Sometimes the articles just write themselves. I was futzing around on line when I found this webpage: A Low Carbs (sic) Diet is Hazardous to Your Health For Ten Reasons. It was so off the mark, I had to write a response. Then, as I finished it, I realized I’d just written my article for this week!
1) Article claims: Heart Disease Risk – large amounts of animal protein raises LDL cholesterol.
Dana’s Response: Clinical studies repeatedly demonstrate improved blood lipid profiles – raised HDL and lowered triglycerides, usually with LDL remaining about constant, with low carbohydrate diets. Further, the LDL profile skews to the harmless large, fluffy LDL, rather than the small, dense LDL. Indeed, total LDL seems to be a non-issue where heart disease is concerned, no matter how hysterical people want to get about it.
2)Article claims: Cancer Risk Increased – many cancers are promoted/thrive on a low plant-based diet.

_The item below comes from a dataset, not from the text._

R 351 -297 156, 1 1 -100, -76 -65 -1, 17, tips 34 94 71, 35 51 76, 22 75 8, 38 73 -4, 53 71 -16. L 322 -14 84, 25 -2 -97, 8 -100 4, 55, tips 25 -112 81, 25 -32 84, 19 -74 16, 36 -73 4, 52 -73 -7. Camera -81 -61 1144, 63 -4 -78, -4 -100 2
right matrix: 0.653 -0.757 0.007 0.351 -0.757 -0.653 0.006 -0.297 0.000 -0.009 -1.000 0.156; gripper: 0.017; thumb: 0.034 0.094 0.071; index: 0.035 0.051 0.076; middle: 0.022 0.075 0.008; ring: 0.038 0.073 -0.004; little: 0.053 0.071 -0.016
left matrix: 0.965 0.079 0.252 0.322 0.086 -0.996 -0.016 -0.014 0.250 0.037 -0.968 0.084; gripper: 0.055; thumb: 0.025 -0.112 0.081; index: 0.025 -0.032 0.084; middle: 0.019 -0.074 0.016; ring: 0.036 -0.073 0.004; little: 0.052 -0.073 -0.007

Dana’s Response: Low carb diets are not low in plant foods, they’re low in grains and potatoes. Most low carbers wind up eating more vegetables, not fewer. Why? Because we’re the ones getting the innards of our sandwich served on a bed of lettuce. We’re the ones asking for extra steamed asparagus instead of the baked potato. We’re the ones eating pureed cauliflower instead of mashed potatoes.
3) Article claims: Weight Control loss – initial weight lowers from reduced caloric intake which lowers overall nutrient intake triggering the tendency to binge on empty fast foods.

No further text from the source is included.